Jeanne Novak BS’81, PhD’87, founder and CEO of CBR, had just returned from the World Health Organization meeting on the emergency. She and her team had been working with Mapp Biopharmaceutical Inc., the San Diego-based maker of ZMapp, a treatment for Ebola that had still not completed its trials in animals, let alone humans. 8

Wisconsin-born, Novak was admitted to West Point Academy after high school graduation. She moved to Utah shortly thereafter where she completed her bachelor’s in biology at the U, followed by a PhD in Experimental Pathology (Cell Biology and Immunology). Also, in 1979 she became the first female ROTC Battalion Commander (Army) in the state of Utah. She founded CBR (originally Colorado BioReg) in 1999. That Novak—author, lecturer and development advisor to industry as well as governments worldwide—is a scientist first both determines the direction and creates the culture of CBR. She credits U Biology for her enduring ethic, deeply-rooted in basic science and the empirical method, for her success as an internationally-recognized authority in the biotechnology and pharmaceutical industries. “You don’t realize until you’re really out there, and you look back and you’re in the environment with other scientists just how great an education I received [at the U],” she says. As a grad student “many times the reason I even knew about other departments was that we had joined them in seminars and classes that we got to take as


undergraduates… with faculty like Don Summers, [Nobel laureate] Mario Capecchi and [Department Chair] Gordon Lark.” In what is now the School of Biological Sciences Novak learned how to reflexively interrogate her assumptions, even her own empirically-driven findings. Typically as an undergrad “there are courses you take, there’s regurgitation, you move through it, you’re motivated by grades. But that wasn’t the sense I got there… . Consistently, the theme was to learn how to think.” She identifies the way the School’s curriculum was developed and organized, the lab courses offered, the fact that there was “no skimping… It was second to none.”

The CBR Touch Novak’s success is based not only on her training and commitment to basic science but also to the “service side” of her. This internal, two-piston engine has manufactured a suite of companies, including one based in Berlin, specializing in moving foreign companies through both U.S.’s FDA and the European Medicines Agency. The Company is more than a consulting firm in that it provides services to help the client move through the process of approval and the regulation of new products. The partnership isn’t just a clerical one, filling out forms and advising on next steps. Instead CBR helps clients design the analytical methods in the lab, helps strategize and then deploy processes, including animal trials, essential to winning approval and meeting regulatory standards. From there, the Company assists with manufacturing and all stages of clinical development. CBR’s approach to product regulation is less about a transactional model and more of a conversational one. It’s an approach designed to make the company, in a sense, ultimately obsolete to its clients. Through full-blooded partnering, the client-company creates its own opportunities, its own protocols and, using the CBR-owned TruSubmit software (licensed from Extedo), is able to coordinate in-house their own application to the FDA or the equivalent in Europe. This is what happened with the company that produced ZMapp, the drug engineered to fight Ebola. After the 2014 crisis, Mapp developed its own regulation department to expedite new drugs and devices. We help “our clients to learn as they go,” Novak says. In turn we hope “they will take it forward to their next project, [and assemble an] experienced, educated staff. Whatever programs they have can then be [managed] in an informed way.” The partnership approach helps create an inner-directed, learning process in the client–what Novak calls “The CBR Touch.”

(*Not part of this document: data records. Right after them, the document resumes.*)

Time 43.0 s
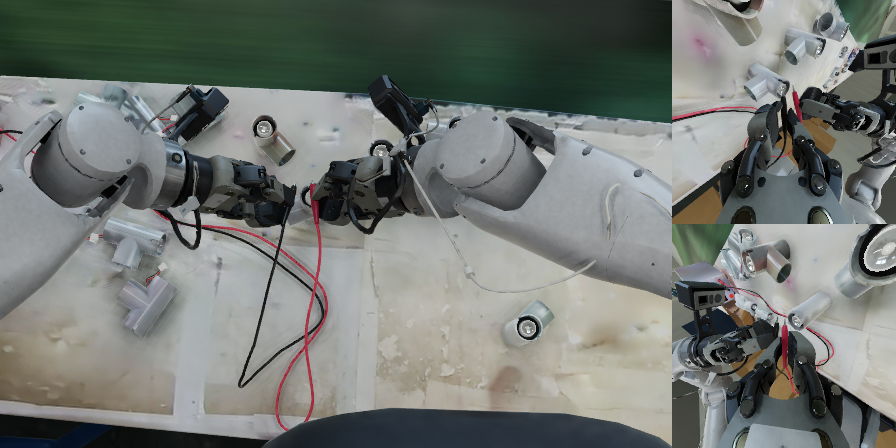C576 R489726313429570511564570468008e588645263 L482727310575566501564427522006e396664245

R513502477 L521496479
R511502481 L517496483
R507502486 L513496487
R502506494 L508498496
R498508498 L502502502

The “Service Side” Partnering with organizations in this way is part of the enduring “service side” of Jeanne Novak, a side that stems from her days as a commissioned officer in the U.S. Army and U.S. Public Health Service. Early on, as a science fair judge in Maryland, she noticed that students weren’t finding encouragement to

produce projects motivated not just by science, but by science applications. Novak founded an award given to applied science projects, sponsored by the Commissioned Officers Association in Washington DC. It was a pilot soon brought to scale at science fairs nationwide and continues today. Novak understands the need, in part crystallized by her experience working at the FDA to deliver drugs and medical devices to the public quicker and at a more affordable price. “We have a number of biosimilars [new products close enough in duplication to accomplish the same therapeutic and clinical result as the drug it is “similar” to] and personalized medicines using cutting-edge treatment modalities,” she says. But these bio-tech products are expensive to develop, license and commercialize. Some cancer therapies can cost as much as $100,000 per year, per patient. “We’ve come into a legal and regulatory place,” she continues, “in which we make products from an expeditious path: six instead of ten-to-fifteen years.”

“I believe in great education. But how do we continue to help young minds not just take the first answer they come upon?”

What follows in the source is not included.